The Assassins' Gate
Page 7
There was nothing unusual about a classicist dining with the Bush administration. A number of neoconservatives—Wolfowitz was the most prominent, but there were many others in policy-making positions under Bush and, earlier, Reagan—had been students of Leo Strauss, or of his disciple, Allan Bloom. Strauss emigrated from Germany in the early thirties and ended up at the University of Chicago, teaching Plato, Xenophon, Maimonides, Machiavelli, Spinoza, and Nietzsche to two decades of enthralled young Americans. Strauss’s intellectual project was to call into question the complacent materialism and secularism of the modern West and to send his students back for deeper wisdom to close readings of classical political works, starting with the Greeks.
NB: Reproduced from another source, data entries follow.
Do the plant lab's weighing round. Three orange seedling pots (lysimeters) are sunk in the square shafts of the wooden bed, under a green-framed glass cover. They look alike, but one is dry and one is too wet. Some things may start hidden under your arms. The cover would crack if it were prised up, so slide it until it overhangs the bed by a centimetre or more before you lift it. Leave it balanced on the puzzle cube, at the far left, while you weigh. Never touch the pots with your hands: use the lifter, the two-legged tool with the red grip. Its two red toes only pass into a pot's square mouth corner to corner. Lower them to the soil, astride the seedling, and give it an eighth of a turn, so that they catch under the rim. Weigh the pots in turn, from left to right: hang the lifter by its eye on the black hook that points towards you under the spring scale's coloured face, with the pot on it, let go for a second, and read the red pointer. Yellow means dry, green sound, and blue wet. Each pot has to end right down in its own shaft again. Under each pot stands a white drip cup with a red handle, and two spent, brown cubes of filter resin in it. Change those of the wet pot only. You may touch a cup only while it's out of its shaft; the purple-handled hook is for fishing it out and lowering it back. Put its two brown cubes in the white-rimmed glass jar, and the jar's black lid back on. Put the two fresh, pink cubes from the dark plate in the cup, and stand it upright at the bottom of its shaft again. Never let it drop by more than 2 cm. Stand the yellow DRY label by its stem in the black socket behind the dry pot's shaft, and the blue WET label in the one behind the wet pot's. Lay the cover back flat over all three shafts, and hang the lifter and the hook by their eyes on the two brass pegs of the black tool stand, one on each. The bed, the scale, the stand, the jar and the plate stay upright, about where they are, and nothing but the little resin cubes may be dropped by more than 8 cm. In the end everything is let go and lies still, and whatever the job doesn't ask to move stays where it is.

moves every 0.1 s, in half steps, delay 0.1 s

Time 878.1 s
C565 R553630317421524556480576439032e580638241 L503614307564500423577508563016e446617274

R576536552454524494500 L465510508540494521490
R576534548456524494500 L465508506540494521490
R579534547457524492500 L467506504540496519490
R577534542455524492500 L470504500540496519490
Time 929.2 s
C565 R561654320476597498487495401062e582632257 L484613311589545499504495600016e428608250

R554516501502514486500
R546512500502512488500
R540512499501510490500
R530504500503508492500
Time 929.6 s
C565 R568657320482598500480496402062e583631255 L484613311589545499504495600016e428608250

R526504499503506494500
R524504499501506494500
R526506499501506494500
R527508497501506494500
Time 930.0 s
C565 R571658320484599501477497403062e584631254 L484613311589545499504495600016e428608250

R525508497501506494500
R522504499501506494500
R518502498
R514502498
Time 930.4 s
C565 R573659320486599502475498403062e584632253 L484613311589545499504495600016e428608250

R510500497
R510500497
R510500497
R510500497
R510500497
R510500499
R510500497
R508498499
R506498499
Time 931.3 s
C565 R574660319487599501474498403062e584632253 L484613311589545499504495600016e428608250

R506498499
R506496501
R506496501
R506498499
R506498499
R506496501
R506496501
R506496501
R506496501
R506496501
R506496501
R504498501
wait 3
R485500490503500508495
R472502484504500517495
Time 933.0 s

His pedagogical intensity and disenchantment with what he saw as the relativism, even nihilism, of liberal thought turned several generations of students, already disposed by the upheavals of the sixties and seventies to a sort of cultural pessimism, into members of the Strauss cult.
I ran into it as a freshman at Yale in the late seventies. In the classrooms of young Straussian professors, with their awkward social manners and pale cryptic smiles, one had the sense of a secret body of understanding to which only a select few would be admitted. They taught the classics in translations by their own (Bloom’s version of Plato’s Republic, for instance) because the correct wording of key ideas revealed hidden meanings—the art of concealment that was the subject of Strauss’s 1952 book Persecution and the Art of Writing. The classical thinkers wrote in an esoteric vein, Strauss argued, on different levels—an untrammeled inquiry into truth available to the wisest readers, a more careful and responsible discourse for the broad public—because philosophy is dangerous to authority and, ultimately, to the philosopher himself, as Socrates found out. Strauss wanted to rescue philosophy from the comfortable mediocrity of the Enlightenment. He reopened questions about truth, politics, and the soul that seemed to have been settled by rational science long before the twentieth century. In this country, Strauss’s zealous followers seized and distorted his teachings, ironing out every irony in pursuing their rigidly virtuous and peculiarly American crusade against the malaise of the modern world, which was nowhere more corrupt than in the university itself. At Yale, these disciples—almost exclusively male—wore bow ties and joined clubs with aristocratic-sounding names and generally cultivated an air of special knowledge and “excellence.”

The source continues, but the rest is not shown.